Не успел я ступить на натертый и коварно навощенный паркет, как поехал, словно на лыжах. Скорость возрастала головокружительно, я попробовал остановиться, затормозить, но не удержал равновесия и полетел на пол, попытался подняться и грохнулся снова. Последний раз я приземлился у самых ног сенатора, который холодно наблюдал за мной, не выпуская из рук газеты.

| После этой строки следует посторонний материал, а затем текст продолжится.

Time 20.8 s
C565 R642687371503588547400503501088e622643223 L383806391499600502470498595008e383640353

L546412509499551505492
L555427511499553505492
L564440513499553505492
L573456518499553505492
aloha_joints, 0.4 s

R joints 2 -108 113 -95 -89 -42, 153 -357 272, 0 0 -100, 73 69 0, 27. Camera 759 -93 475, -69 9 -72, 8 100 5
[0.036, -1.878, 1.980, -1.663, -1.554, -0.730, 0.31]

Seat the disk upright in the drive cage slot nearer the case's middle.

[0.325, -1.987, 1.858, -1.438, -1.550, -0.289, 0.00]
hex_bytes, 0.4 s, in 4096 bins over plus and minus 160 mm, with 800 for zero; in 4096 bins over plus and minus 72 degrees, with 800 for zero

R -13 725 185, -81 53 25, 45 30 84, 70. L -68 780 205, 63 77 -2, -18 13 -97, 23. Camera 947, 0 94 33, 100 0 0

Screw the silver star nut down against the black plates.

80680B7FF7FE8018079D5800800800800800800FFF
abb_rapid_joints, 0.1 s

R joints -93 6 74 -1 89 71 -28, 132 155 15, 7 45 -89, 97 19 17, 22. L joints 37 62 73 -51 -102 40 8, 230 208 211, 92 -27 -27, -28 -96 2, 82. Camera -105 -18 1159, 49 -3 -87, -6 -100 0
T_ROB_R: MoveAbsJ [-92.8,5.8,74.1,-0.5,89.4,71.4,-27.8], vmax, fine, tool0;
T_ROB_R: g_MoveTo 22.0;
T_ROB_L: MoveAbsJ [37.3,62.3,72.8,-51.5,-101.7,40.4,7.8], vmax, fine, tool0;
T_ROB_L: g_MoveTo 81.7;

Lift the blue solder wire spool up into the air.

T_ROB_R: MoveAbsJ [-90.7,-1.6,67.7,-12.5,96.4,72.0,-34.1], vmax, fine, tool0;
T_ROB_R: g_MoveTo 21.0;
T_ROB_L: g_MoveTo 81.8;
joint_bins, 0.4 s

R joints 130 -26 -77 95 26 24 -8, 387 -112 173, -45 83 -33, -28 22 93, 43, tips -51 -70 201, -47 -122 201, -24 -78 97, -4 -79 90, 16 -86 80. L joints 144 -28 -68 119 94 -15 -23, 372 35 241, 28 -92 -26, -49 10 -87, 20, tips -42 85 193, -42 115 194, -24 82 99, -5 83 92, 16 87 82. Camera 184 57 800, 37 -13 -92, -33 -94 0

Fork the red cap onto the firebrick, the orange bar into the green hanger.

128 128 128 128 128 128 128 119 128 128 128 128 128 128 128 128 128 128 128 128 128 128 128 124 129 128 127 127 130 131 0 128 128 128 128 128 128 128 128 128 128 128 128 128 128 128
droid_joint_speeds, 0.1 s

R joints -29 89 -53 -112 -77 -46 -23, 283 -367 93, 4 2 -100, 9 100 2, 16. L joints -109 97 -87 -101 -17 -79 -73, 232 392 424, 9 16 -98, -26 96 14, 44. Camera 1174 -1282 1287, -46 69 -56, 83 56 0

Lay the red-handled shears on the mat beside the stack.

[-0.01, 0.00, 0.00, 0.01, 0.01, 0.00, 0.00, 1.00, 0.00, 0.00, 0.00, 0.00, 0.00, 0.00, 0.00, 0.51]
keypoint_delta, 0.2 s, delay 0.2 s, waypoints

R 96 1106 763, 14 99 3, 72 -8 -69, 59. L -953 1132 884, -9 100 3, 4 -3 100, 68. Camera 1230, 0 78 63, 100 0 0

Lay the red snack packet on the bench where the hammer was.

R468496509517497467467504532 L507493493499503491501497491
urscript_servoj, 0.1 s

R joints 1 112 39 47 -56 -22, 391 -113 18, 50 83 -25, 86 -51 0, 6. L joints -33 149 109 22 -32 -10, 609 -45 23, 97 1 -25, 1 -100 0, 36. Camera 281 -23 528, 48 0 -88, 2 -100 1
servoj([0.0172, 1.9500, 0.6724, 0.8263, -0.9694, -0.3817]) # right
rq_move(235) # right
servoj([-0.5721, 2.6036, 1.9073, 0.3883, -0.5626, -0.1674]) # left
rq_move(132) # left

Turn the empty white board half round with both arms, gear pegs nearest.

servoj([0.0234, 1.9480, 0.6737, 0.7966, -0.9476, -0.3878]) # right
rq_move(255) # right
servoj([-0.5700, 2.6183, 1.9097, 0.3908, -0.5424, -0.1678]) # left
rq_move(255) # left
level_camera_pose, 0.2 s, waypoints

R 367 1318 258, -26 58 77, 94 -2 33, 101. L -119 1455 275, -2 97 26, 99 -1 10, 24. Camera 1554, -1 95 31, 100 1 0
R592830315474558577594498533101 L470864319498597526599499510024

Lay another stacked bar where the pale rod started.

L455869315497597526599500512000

Наконец мне удалось сесть на стул подле сенатора. Великий человек разглядывал меня усталым взглядом энтомолога, которому принесли досконально известный ему экземпляр безобидного паучка. Без особого интереса он спросил меня о планах. А я после стольких приземлений стал еще более робким и еще менее красноречивым, чем обычно.
Не знаю, что я ему сказал. Минут через двадцать он протянул мне крошечную ручку в знак прощания. По-моему, я слышал, как он сладеньким голосом пообещал мне дать о себе знать.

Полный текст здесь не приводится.